Жизнь арестованных преломилась в такой будничный, ничем не выделяющийся момент, что один контраст между событием ареста, вбирающим человека целиком, и тем, что оно не являлось звеном ни в какой событийной цепи, никак не было предопределено и предуготовлено, а случилось из ничего, без причин, без оснований, — один этот контраст отменял личную судьбу как таковую.
И дело не в фатальной несправедливости ареста; она была лишь одним из следствий его беспричинности. Палец солдата, произвольно указывающего на людей, шедших мимо, стал ее предъявлением, воплощением, символом; это была не та кажущаяся беспричинность, когда приходится думать, почему все произошло так, а не иначе; абсолютное отсутствие объяснений как бы возвело беспричинность в статус единственной причины всего на свете; отныне любое событие в этом перевернутом мире происходило не силой причинности, а силой произвола, и потому произвол и насилие заняли место закона мироздания.
Красные гиганты-солдаты на мозаичном панно, задевавшие штыками красных винтовок купол вокзала, безголовые стражи, были выражением этого закона; из-за дробности мозаики чудилось, что они лишены человеческой анатомии и состоят лишь из клеток раскормленной плоти; панно было столь велико, что красные солдаты почти не помещались под сводами вокзальной крыши, и громадное здание, полное воздуха, света, от этого соседства вдруг становилось затхлой и гнусной пещерой людоеда.

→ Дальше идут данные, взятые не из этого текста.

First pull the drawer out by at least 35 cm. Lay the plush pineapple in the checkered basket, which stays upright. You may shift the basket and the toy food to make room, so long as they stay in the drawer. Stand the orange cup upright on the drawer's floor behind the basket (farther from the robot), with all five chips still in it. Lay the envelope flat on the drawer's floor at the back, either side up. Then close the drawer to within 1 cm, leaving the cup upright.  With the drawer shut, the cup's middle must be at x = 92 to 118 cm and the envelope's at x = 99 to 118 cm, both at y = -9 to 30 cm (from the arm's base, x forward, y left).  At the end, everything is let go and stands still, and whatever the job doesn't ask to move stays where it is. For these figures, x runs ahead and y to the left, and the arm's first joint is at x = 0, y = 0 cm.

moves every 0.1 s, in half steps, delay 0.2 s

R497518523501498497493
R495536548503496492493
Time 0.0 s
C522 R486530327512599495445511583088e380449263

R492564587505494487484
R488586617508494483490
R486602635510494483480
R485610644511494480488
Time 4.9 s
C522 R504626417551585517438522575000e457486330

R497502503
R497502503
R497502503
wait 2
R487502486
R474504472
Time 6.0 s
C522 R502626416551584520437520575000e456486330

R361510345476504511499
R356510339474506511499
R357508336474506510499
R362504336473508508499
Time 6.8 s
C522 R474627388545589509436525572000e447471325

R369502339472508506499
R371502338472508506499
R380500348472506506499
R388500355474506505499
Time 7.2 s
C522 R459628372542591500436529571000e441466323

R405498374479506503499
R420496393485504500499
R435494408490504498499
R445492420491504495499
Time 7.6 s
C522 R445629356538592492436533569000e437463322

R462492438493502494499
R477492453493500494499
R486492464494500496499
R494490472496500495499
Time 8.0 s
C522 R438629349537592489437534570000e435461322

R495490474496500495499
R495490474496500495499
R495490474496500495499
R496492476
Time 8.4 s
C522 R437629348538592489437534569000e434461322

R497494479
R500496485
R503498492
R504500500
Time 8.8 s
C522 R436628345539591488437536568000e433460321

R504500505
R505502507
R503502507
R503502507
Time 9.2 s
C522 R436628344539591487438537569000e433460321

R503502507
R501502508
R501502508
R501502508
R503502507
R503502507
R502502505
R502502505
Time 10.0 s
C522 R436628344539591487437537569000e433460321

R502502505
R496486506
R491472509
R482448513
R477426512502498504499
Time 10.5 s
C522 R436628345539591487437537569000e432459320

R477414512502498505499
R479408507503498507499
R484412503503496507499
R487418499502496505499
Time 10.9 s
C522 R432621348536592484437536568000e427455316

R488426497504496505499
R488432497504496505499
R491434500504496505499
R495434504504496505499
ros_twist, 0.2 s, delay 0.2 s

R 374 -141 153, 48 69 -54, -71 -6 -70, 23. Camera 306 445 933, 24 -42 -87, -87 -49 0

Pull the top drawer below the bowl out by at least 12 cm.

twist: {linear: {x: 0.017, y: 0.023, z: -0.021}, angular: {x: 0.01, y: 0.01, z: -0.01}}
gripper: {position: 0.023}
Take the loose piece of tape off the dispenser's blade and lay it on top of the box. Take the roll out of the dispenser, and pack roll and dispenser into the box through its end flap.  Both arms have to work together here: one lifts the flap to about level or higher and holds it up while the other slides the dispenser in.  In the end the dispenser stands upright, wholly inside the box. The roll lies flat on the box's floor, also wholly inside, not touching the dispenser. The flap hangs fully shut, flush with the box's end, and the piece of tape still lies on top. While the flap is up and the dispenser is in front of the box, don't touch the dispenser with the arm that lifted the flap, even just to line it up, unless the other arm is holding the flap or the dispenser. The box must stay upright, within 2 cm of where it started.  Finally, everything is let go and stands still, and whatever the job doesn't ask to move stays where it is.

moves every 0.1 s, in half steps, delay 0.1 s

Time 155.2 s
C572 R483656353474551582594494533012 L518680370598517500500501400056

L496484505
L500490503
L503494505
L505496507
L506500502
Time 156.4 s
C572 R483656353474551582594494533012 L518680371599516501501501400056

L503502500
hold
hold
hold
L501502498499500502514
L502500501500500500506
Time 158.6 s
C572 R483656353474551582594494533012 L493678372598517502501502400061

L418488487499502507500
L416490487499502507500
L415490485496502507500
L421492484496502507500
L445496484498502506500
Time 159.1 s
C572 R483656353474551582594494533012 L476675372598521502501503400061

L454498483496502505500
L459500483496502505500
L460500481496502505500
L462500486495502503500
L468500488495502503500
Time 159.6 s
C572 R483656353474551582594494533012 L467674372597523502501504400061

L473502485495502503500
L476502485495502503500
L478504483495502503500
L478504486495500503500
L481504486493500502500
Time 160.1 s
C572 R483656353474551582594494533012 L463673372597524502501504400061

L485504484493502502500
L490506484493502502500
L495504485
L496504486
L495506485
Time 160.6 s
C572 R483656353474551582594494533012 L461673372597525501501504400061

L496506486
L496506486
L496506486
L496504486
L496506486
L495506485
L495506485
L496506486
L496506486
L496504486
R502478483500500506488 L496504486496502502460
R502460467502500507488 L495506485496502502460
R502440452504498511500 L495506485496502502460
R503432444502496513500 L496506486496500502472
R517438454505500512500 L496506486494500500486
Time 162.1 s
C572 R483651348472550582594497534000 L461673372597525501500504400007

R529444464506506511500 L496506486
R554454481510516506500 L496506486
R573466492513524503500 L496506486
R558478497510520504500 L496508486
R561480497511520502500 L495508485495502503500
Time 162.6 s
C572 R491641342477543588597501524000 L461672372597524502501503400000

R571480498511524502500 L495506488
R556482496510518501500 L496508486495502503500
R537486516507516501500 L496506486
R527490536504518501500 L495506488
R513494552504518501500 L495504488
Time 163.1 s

Там, где отбирали часы, стоял последний из арестованных. Тем же путем к эшелону шел машинист с помощником и кочегаром, их сопровождали солдаты. И я знал теперь — это знание было как бы вменено сну, но возникало не сразу, — что этот арестованный — младший брат машиниста, с которым они давно не виделись. И приехав в город, младший — у него не было часов, и конвоиры обыскивали его дольше других, думая, что он их спрятал, — младший думал сделать старшему сюрприз, утром постучав в его дверь: из последнего письма он знал, что брату дали краткосрочный отпуск.